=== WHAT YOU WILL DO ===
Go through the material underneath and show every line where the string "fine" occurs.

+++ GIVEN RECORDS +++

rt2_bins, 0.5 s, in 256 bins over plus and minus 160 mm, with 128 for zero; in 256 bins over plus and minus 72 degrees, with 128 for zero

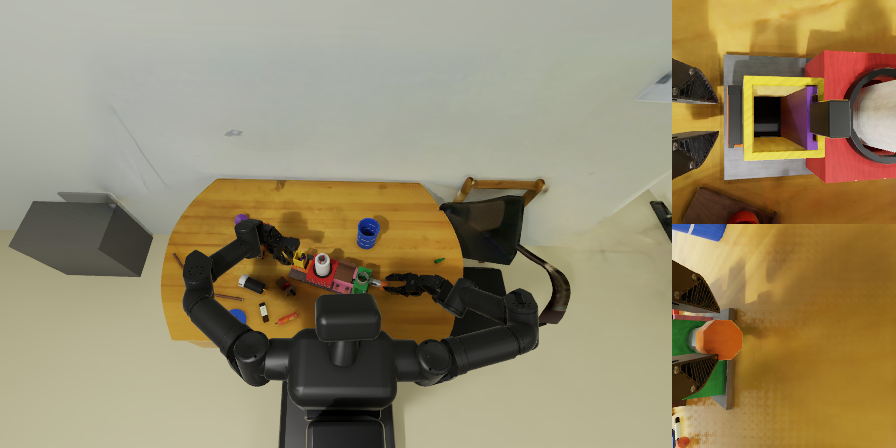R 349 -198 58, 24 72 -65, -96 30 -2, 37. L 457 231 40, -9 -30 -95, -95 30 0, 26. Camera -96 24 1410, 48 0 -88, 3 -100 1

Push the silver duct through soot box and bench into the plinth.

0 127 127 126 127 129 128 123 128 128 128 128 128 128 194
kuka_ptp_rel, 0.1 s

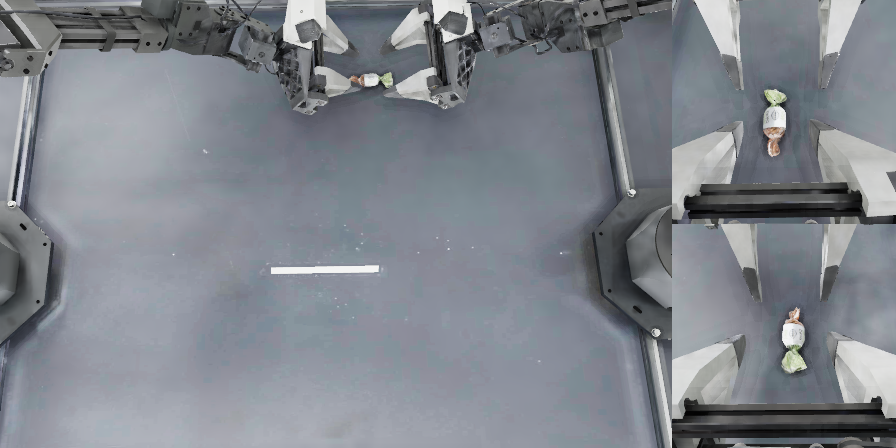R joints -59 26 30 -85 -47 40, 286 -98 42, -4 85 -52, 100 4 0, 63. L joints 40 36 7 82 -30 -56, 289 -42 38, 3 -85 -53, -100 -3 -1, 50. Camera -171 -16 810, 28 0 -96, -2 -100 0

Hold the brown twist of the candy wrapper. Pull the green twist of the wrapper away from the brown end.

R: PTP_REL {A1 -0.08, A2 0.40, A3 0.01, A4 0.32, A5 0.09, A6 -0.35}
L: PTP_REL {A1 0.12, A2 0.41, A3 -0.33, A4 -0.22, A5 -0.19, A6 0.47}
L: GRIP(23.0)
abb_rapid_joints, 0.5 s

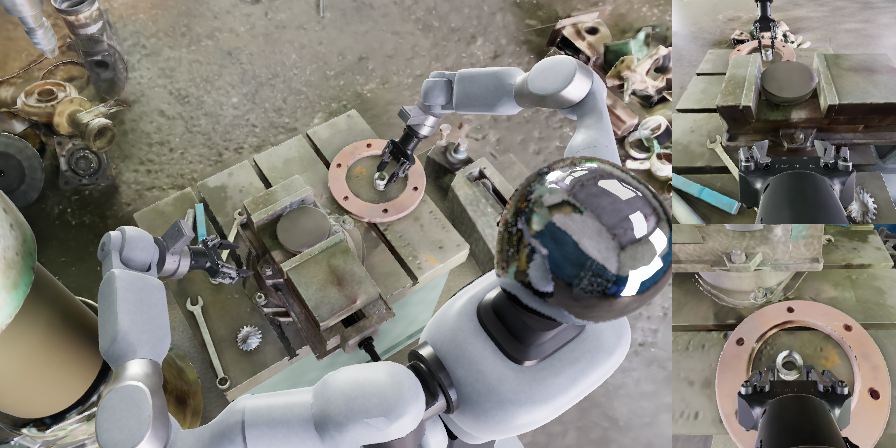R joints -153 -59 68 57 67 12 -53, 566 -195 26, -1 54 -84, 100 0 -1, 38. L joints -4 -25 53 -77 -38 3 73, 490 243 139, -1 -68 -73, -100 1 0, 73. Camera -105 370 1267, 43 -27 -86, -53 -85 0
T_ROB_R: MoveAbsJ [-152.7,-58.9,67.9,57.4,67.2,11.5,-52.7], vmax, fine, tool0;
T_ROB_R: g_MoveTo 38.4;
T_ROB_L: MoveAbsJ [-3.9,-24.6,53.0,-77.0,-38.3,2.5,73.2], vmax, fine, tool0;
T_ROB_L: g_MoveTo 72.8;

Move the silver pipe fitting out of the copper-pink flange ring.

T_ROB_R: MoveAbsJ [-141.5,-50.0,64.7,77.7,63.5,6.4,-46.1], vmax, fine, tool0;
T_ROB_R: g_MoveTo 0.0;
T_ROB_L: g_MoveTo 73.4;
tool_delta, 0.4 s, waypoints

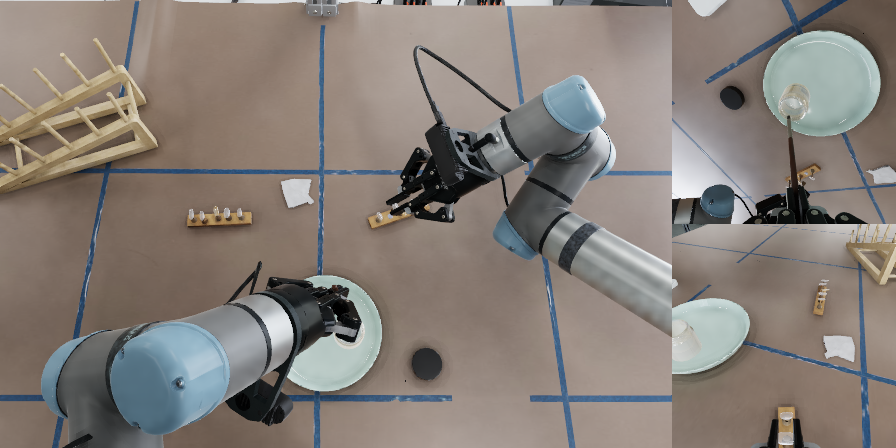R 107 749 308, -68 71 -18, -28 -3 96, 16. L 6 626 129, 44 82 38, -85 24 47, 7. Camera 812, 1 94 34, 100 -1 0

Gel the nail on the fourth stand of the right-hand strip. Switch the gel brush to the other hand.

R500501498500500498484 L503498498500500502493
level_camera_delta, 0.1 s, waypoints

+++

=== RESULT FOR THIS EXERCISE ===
T_ROB_R: MoveAbsJ [-152.7,-58.9,67.9,57.4,67.2,11.5,-52.7], vmax, fine, tool0;
T_ROB_L: MoveAbsJ [-3.9,-24.6,53.0,-77.0,-38.3,2.5,73.2], vmax, fine, tool0;
T_ROB_R: MoveAbsJ [-141.5,-50.0,64.7,77.7,63.5,6.4,-46.1], vmax, fine, tool0;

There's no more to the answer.